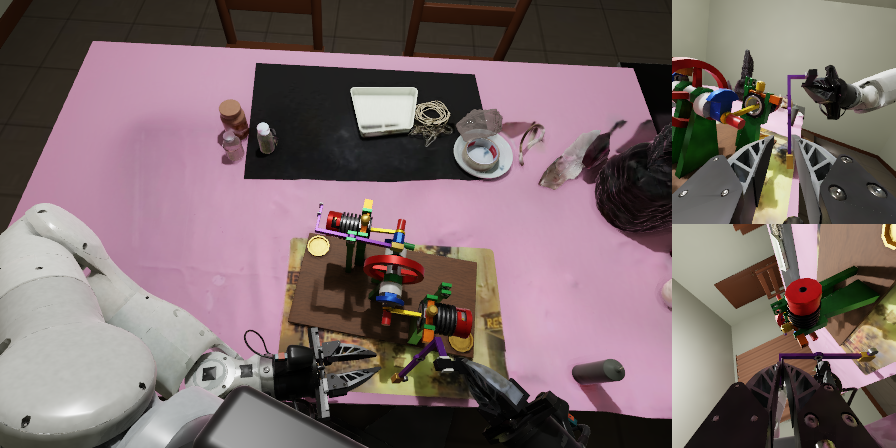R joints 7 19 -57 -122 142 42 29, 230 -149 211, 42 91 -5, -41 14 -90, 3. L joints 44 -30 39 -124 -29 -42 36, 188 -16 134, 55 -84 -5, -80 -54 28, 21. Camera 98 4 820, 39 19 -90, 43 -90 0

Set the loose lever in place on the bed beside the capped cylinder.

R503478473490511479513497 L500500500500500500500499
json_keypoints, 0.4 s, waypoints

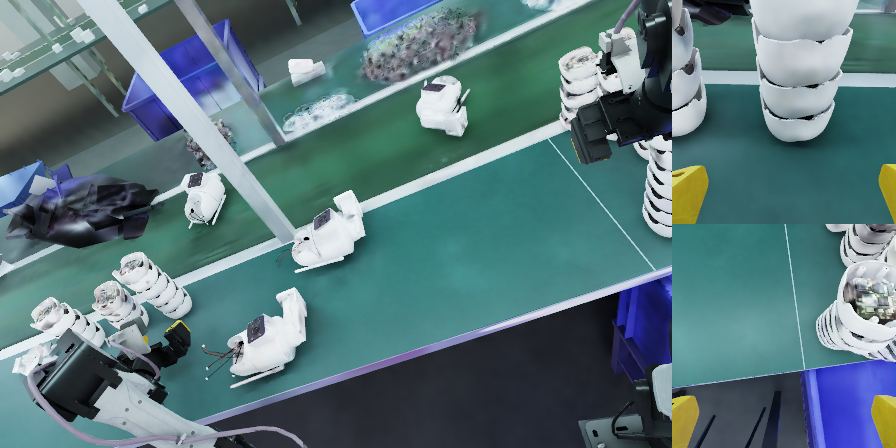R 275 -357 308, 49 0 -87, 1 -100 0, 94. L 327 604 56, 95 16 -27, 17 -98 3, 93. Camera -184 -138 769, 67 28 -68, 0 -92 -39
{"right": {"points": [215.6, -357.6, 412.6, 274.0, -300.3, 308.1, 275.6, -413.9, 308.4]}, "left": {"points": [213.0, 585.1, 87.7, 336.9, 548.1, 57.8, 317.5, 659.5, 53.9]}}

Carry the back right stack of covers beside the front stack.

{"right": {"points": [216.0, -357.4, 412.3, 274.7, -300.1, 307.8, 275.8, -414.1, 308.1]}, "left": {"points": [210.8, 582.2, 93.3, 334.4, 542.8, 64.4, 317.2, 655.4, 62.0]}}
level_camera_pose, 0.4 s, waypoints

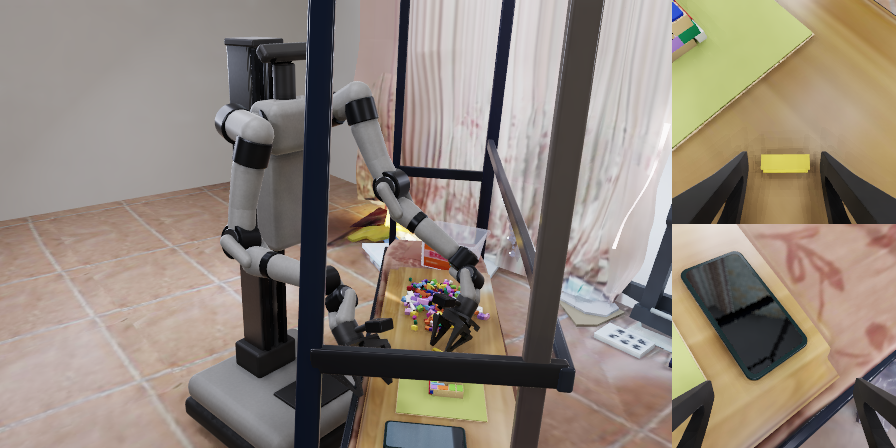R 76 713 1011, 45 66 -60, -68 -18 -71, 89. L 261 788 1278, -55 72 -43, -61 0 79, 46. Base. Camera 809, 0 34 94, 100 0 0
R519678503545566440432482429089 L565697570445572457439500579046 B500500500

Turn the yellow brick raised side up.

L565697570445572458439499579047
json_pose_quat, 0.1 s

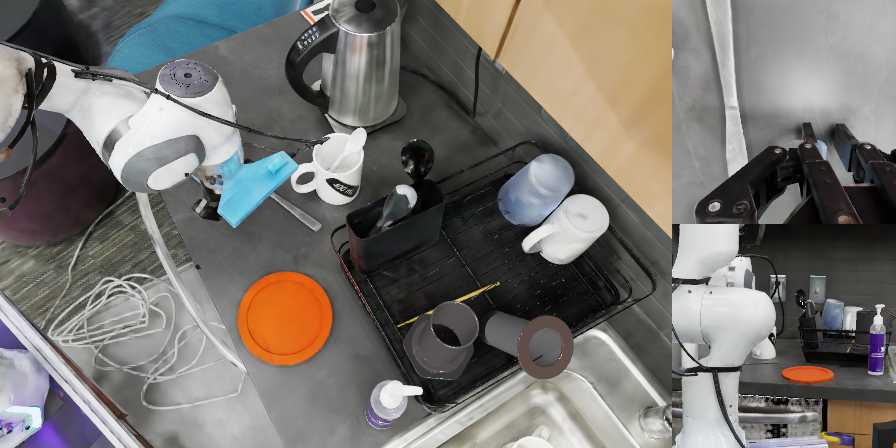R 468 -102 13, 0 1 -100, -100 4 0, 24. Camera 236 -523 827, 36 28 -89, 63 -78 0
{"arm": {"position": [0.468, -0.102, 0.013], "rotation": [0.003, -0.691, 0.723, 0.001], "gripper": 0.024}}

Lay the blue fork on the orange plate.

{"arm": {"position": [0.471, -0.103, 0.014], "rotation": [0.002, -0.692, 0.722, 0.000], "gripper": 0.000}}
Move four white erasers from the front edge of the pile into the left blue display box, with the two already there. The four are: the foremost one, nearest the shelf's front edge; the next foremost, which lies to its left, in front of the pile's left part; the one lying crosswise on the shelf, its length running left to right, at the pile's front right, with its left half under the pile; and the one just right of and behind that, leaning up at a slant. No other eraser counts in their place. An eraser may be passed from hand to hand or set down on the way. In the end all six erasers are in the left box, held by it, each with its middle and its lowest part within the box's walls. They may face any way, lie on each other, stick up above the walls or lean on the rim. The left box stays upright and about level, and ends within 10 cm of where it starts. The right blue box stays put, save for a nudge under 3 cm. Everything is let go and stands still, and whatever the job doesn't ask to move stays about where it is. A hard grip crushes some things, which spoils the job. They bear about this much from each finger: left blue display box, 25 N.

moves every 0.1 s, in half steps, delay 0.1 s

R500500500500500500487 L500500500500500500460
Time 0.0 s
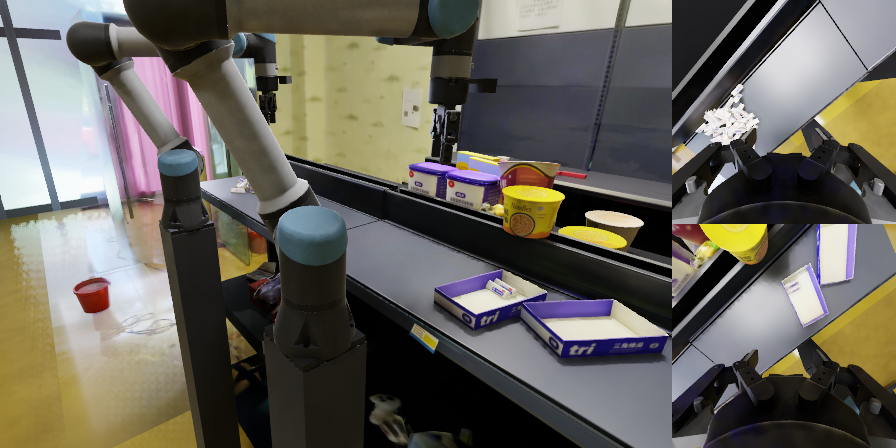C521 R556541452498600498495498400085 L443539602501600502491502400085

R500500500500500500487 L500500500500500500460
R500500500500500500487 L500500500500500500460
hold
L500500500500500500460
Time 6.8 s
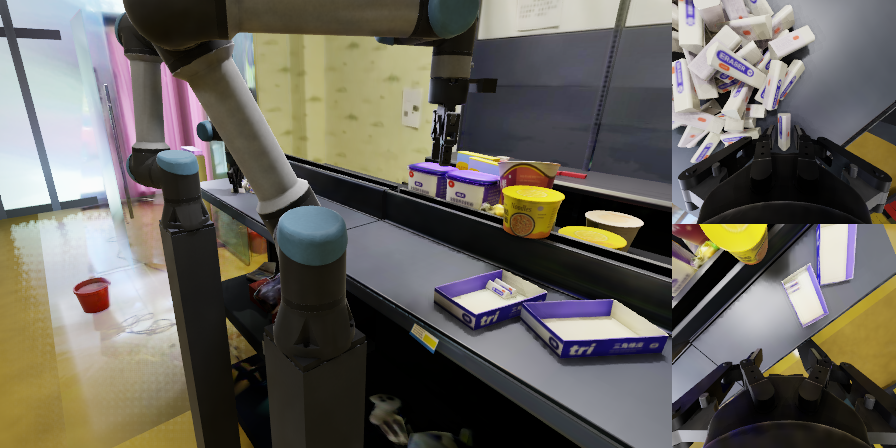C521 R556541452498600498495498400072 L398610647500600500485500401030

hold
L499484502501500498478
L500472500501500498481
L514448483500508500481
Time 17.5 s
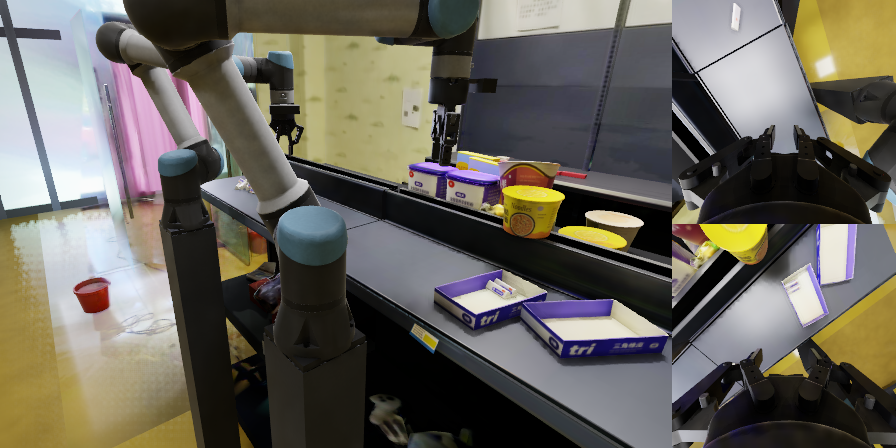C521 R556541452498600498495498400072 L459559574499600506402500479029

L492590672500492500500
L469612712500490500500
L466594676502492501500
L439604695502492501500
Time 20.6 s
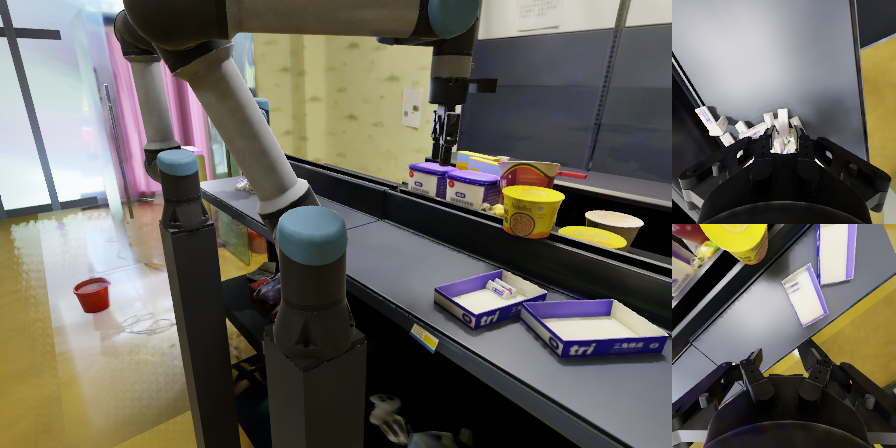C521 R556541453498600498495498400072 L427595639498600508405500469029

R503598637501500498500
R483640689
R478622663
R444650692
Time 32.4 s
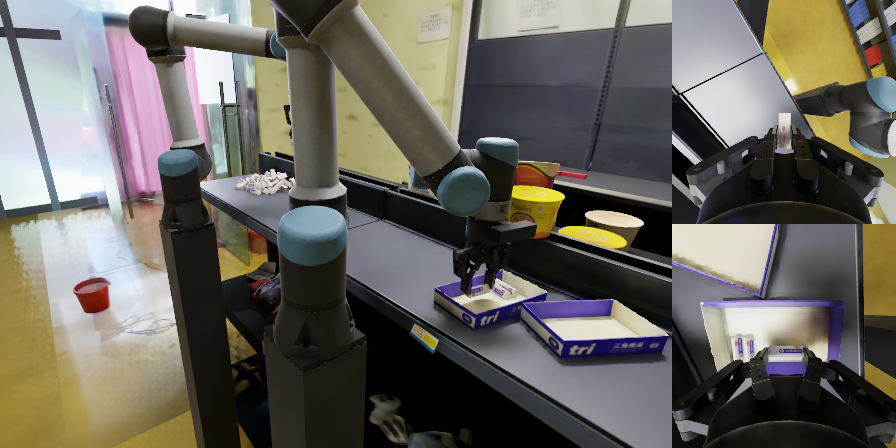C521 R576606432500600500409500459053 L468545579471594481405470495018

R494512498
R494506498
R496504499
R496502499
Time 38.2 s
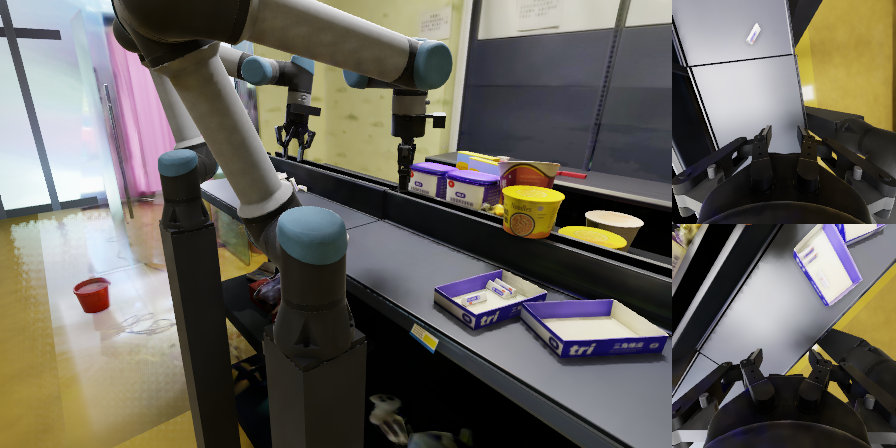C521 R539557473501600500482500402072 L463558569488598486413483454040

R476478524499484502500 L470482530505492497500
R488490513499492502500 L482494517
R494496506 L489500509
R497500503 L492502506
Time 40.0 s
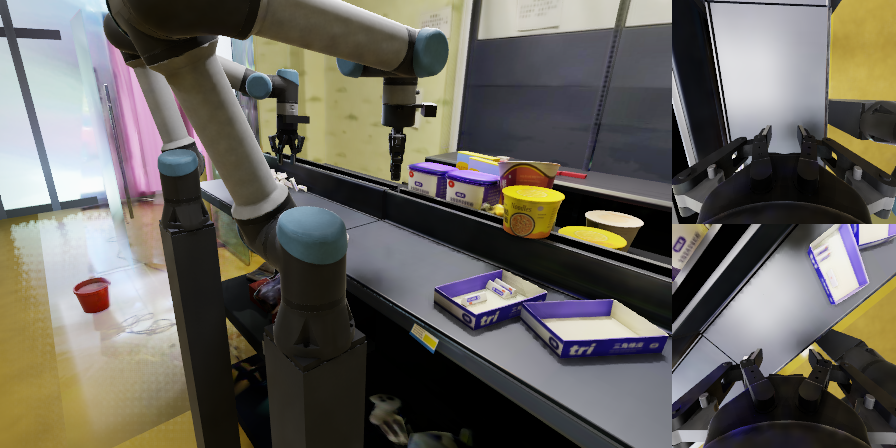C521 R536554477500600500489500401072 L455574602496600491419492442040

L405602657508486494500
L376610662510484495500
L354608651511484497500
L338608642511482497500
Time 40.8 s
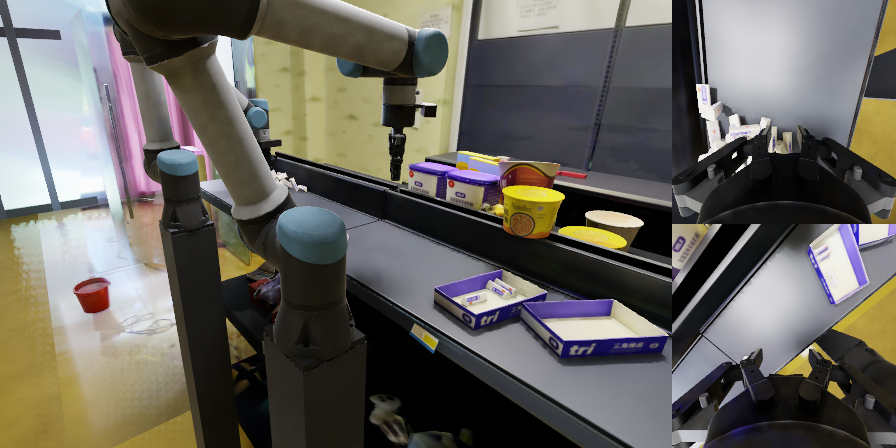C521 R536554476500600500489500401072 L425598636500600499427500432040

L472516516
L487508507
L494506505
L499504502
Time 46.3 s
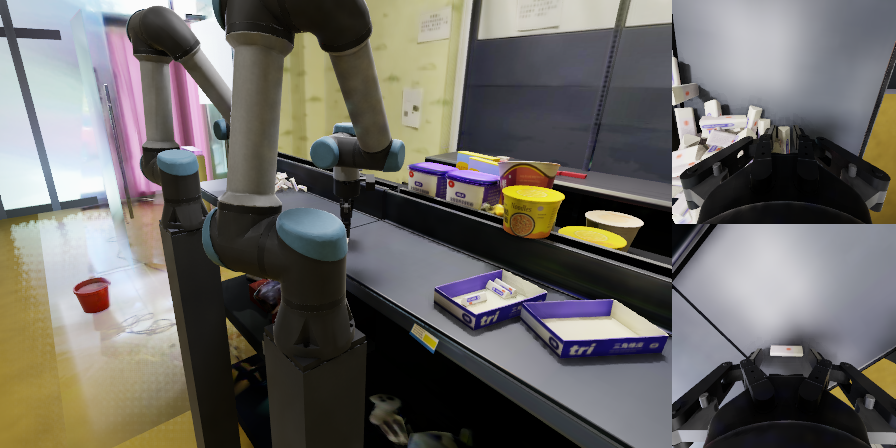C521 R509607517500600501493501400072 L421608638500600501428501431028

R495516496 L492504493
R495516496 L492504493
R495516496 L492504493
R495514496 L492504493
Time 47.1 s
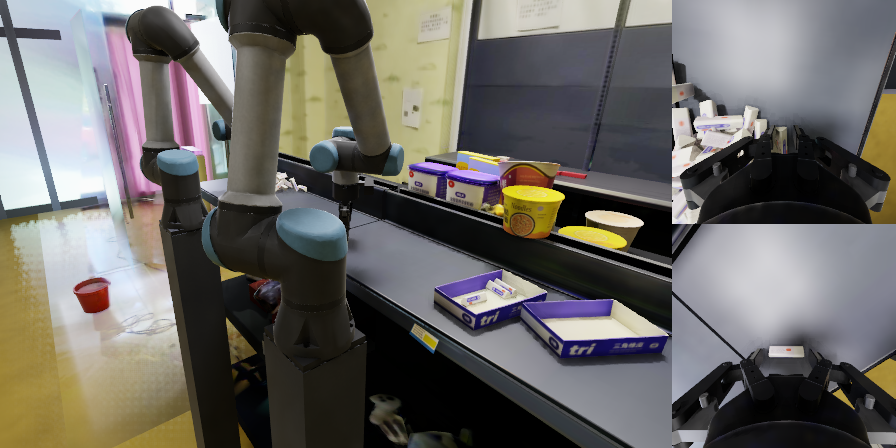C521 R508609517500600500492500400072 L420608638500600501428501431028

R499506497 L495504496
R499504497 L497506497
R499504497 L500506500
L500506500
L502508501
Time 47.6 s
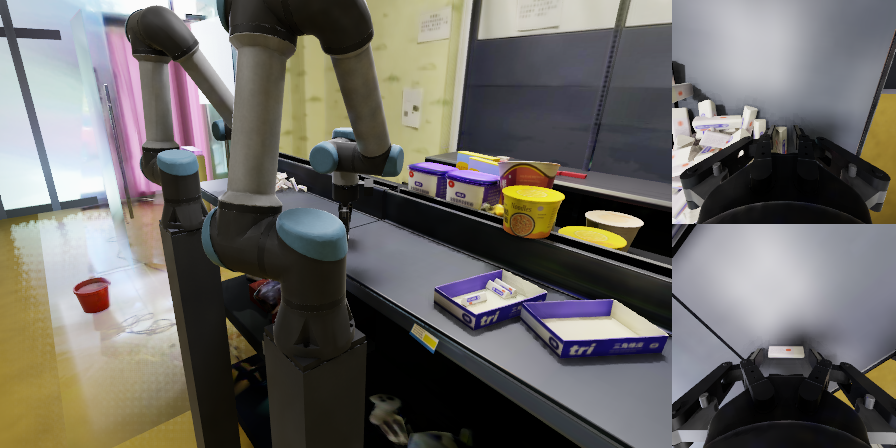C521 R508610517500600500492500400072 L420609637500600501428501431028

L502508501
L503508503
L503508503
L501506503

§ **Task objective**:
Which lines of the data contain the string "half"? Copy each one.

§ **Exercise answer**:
Move four white erasers from the front edge of the pile into the left blue display box, with the two already there. The four are: the foremost one, nearest the shelf's front edge; the next foremost, which lies to its left, in front of the pile's left part; the one lying crosswise on the shelf, its length running left to right, at the pile's front right, with its left half under the pile; and the one just right of and behind that, leaning up at a slant. No other eraser counts in their place. An eraser may be passed from hand to hand or set down on the way. In the end all six erasers are in the left box, held by it, each with its middle and its lowest part within the box's walls. They may face any way, lie on each other, stick up above the walls or lean on the rim. The left box stays upright and about level, and ends within 10 cm of where it starts. The right blue box stays put, save for a nudge under 3 cm. Everything is let go and stands still, and whatever the job doesn't ask to move stays about where it is. A hard grip crushes some things, which spoils the job. They bear about this much from each finger: left blue display box, 25 N.
moves every 0.1 s, in half steps, delay 0.1 s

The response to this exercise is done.